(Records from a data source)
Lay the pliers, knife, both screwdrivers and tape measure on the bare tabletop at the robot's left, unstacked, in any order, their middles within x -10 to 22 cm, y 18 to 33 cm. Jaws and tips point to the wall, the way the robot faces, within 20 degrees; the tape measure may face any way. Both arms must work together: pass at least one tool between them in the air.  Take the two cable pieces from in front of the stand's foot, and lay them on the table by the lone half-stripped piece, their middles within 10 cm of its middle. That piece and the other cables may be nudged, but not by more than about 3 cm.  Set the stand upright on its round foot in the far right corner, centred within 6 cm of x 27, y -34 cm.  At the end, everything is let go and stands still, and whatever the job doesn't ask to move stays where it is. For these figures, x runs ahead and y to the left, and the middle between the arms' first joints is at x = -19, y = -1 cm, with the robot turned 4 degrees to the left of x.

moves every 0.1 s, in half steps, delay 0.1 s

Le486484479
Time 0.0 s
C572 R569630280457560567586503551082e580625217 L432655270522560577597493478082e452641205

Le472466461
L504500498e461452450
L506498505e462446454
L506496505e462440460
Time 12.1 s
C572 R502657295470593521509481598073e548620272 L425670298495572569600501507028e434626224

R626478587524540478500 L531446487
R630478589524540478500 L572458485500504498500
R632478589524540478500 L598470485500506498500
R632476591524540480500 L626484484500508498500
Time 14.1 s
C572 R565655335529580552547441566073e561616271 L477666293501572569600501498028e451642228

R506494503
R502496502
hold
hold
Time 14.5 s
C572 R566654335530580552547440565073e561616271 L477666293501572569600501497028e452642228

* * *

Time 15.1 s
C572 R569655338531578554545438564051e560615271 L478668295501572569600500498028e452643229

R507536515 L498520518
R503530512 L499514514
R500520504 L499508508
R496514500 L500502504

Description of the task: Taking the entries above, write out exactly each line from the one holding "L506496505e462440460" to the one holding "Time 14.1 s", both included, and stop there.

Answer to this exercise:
L506496505e462440460
Time 12.1 s
C572 R502657295470593521509481598073e548620272 L425670298495572569600501507028e434626224

R626478587524540478500 L531446487
R630478589524540478500 L572458485500504498500
R632478589524540478500 L598470485500506498500
R632476591524540480500 L626484484500508498500
Time 14.1 s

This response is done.